Tidewater Midstream and Infrastructure Ltd. reported a consolidated net loss of $34.1 million for the third quarter of 2025, primarily due to lower sales volumes and margins in its downstream assets and unfavorable changes in derivative contracts. Despite these challenges, the company is poised to benefit from the Canadian government’s new Biofuels Production Incentive and has completed strategic transactions, including acquiring a segment of Pembina’s Western Pipeline System and selling its Sylvan Lake gas plant. These moves are expected to improve cost efficiencies and enhance its renewable energy production capabilities, potentially leading to improved financial performance in the future.
Tidewater Midstream and Infrastructure Ltd. has completed the sale of its Sylvan Lake Gas Processing Facility to Parallax Energy Operating Inc. for $5.5 million.
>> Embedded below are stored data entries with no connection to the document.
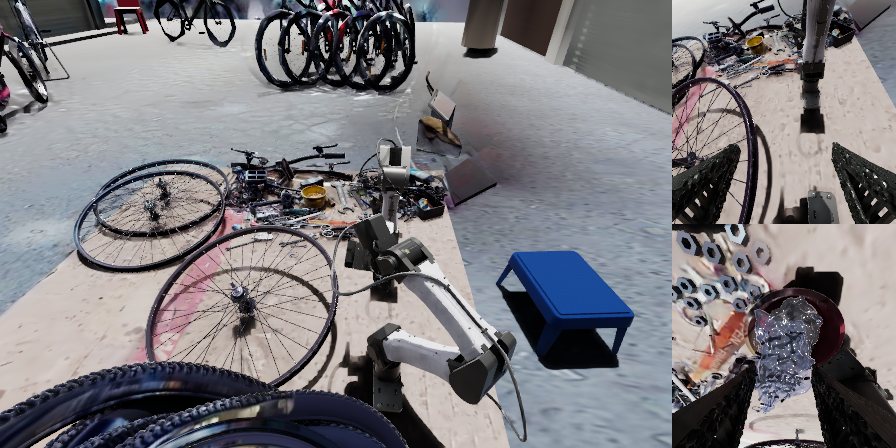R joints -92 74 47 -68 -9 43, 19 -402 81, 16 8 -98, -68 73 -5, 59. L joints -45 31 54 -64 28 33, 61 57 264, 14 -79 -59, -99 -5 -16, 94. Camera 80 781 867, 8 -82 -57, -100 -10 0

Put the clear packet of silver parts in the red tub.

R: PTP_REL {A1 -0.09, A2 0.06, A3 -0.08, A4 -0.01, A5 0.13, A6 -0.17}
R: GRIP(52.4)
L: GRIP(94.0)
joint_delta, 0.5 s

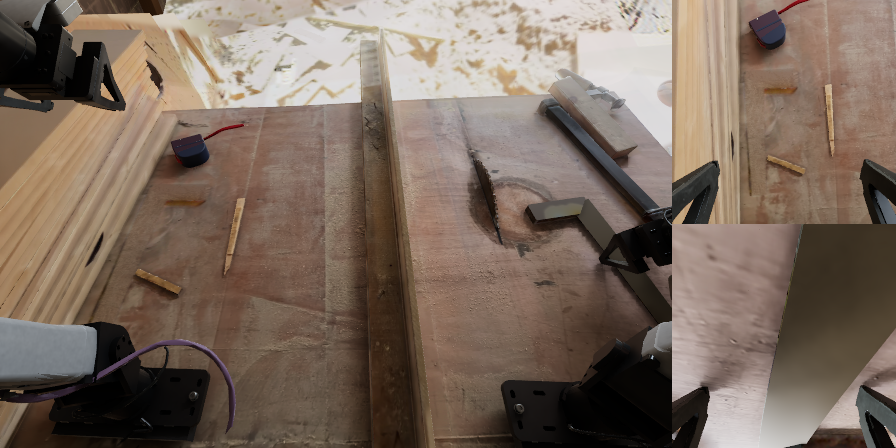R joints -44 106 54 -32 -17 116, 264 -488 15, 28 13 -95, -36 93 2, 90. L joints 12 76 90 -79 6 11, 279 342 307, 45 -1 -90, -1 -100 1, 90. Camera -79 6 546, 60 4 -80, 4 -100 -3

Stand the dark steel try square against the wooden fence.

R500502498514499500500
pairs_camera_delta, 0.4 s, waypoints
This transaction, involving a non-core asset, is expected to have an immaterial impact on Tidewater’s 2025 operating results, with the proceeds being used to repay amounts outstanding on the company’s Senior Credit Facility.
Tidewater Midstream and Infrastructure Ltd. has successfully completed the acquisition of the North Segment of the Western Pipeline System from Pembina Pipeline Corporation. This strategic acquisition is expected to enhance operational efficiencies by integrating the pipeline with Tidewater’s existing operations, optimizing feedstock procurement, and improving cost structures at the Prince George Refinery.